我想让AI帮我用Blender渲染一个3D场景。
就一句话,帮我渲染一个金色的小球放在蓝色背景前。
结果呢,AI要么跟我说抱歉我无法直接操控Blender,要么给我一个Python脚本让我自己跑,跑完还经常报错。
这种感觉挺不爽。
AI的推理能力已经很强了,操控真实专业软件的能力还是不太行。GUI自动化脆弱得像纸糊的,API方案覆盖的功能又只有十分之一,剩下的要么是玩具级别的demo,要么是价格贵到离谱的定制集成。
然后我发现了CLI-Anything。

一句话就能把GIMP、Blender、QGIS、LibreOffice这些东西变成AI可以操控的工具。没用截图那一套,也不是点击像素,它是真的在调用软件后端,完整的功能,一点都不打折。
问题的本质
Agent很强,但它能操控的东西还挺弱。
你想让Agent帮你做点专业的事,比如用Blender渲染、用QGIS画张地图、用LibreOffice处理个文档,它基本只能给你返回一个臣妾做不到。

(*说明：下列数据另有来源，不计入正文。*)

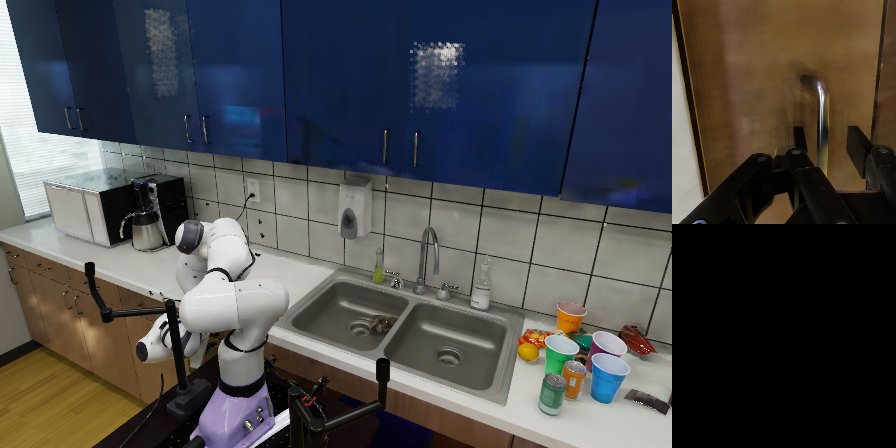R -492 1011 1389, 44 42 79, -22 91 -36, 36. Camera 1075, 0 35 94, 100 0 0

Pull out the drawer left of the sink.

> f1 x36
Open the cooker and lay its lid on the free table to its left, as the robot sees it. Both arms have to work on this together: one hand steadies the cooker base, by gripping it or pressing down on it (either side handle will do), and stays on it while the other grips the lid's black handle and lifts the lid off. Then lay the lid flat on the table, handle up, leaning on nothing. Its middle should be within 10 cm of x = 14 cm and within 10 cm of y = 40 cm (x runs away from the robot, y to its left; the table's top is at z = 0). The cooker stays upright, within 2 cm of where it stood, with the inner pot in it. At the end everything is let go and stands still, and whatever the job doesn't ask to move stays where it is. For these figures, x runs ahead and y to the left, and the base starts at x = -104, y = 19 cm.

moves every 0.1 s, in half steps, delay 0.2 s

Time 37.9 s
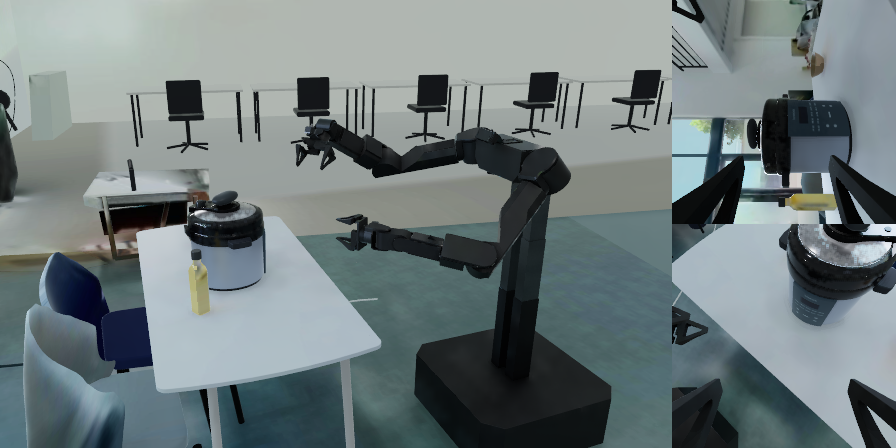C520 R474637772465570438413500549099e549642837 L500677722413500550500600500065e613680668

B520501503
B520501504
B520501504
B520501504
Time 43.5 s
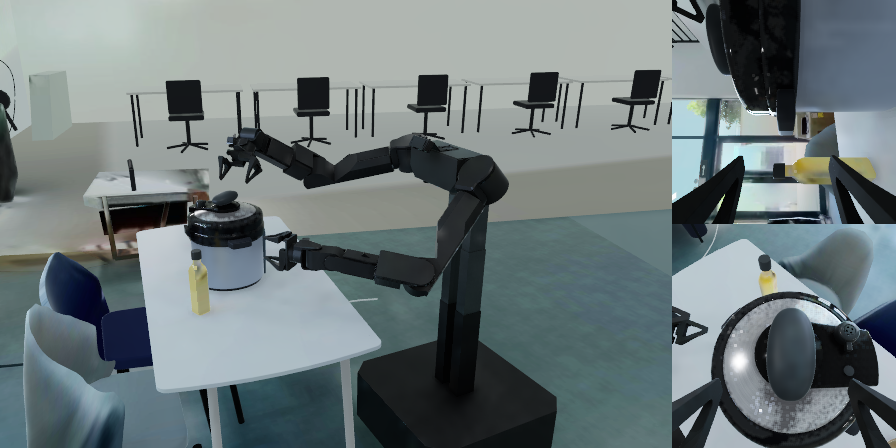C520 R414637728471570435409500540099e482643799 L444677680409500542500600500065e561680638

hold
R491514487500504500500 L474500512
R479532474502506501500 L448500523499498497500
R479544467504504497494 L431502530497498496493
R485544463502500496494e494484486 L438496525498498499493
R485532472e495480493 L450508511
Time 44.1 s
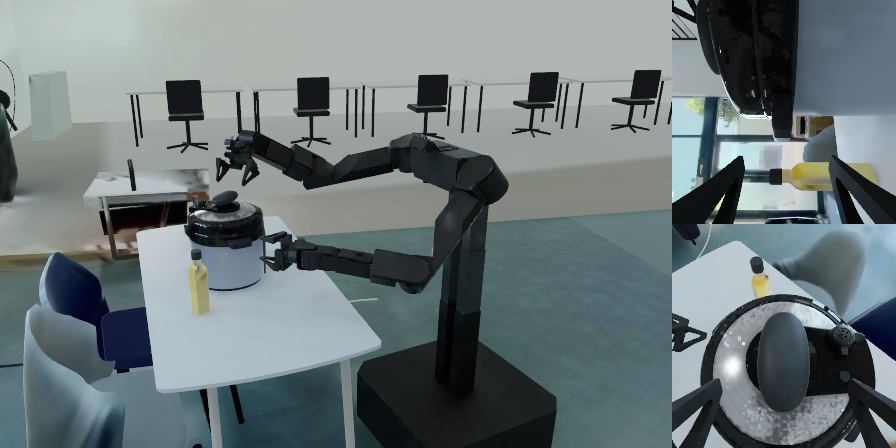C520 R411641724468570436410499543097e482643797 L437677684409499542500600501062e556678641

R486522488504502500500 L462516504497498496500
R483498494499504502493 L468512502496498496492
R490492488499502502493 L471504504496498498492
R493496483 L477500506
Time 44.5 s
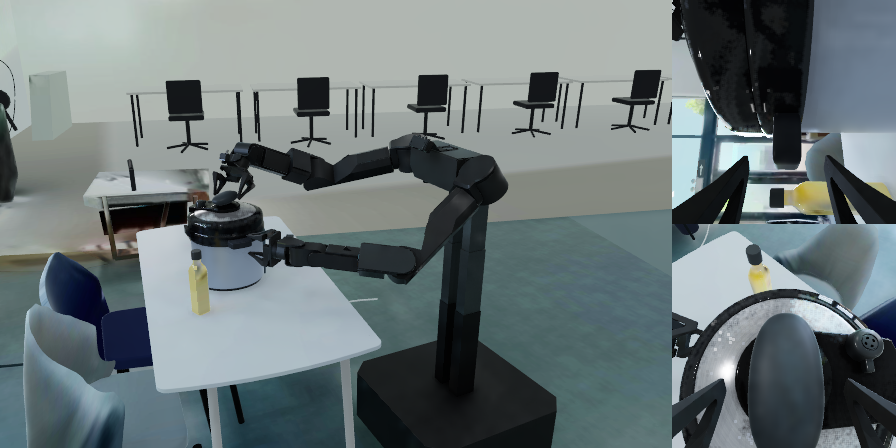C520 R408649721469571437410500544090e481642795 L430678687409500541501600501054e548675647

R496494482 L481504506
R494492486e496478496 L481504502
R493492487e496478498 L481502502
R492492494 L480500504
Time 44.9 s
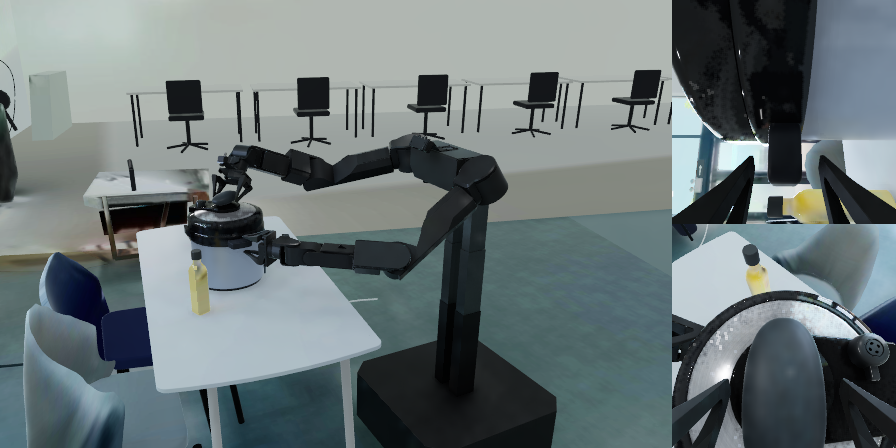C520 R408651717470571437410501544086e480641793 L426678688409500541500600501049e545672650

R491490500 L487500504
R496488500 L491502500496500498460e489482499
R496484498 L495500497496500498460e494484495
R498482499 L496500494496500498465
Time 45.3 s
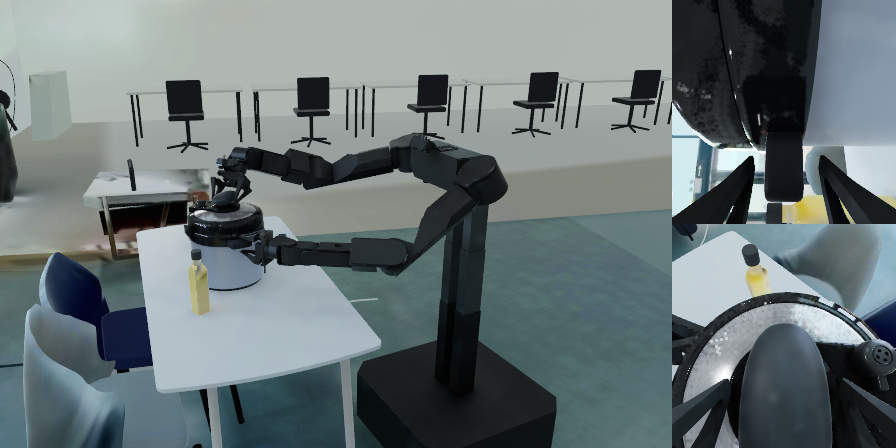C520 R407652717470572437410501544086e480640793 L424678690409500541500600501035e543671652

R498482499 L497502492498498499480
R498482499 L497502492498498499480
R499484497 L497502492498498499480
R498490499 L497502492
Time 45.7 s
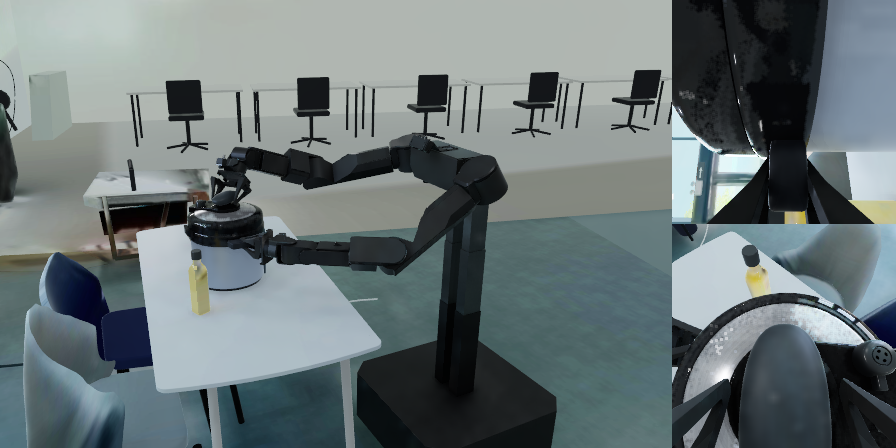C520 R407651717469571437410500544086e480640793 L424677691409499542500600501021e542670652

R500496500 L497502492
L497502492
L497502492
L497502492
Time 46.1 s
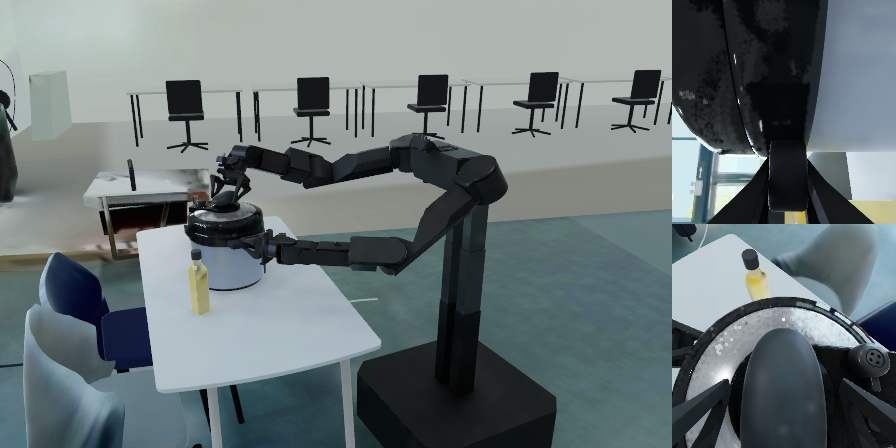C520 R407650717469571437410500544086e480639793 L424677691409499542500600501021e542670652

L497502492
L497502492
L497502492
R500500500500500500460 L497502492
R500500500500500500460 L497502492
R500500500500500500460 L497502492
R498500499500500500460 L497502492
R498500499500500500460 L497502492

现有的解法都有硬伤。GUI自动化靠截图和点击,稍微动一下界面就废了。API集成倒是有可能,但要么软件本身没有API,要么有API但只暴露了十分之一的功能,剩下的都在GUI里。真要完整集成一个软件,光API对接的成本就够你招一个全职工程师了。
所以现在的Agent,本质上只能在文本世界里打转。写写代码可以,帮你操控真实世界的软件?洗洗睡吧。
CLI-Anything给出了一个完全不同的思路。
它的核心理念就一句话:Making ALL Software Agent-Native。没用给每个软件单独写API那一套,也没走RPA那种脆弱的路子,它是把任何一个有代码库的软件自动转化成Agent能用的CLI工具。
CLI的优势太适合Agent了。结构化、可组合、自描述、输出稳定,这些东西天然就匹配LLM的输入格式。一个--help就能让Agent发现所有功能,JSON输出让Agent直接消费,不需要任何额外的解析层。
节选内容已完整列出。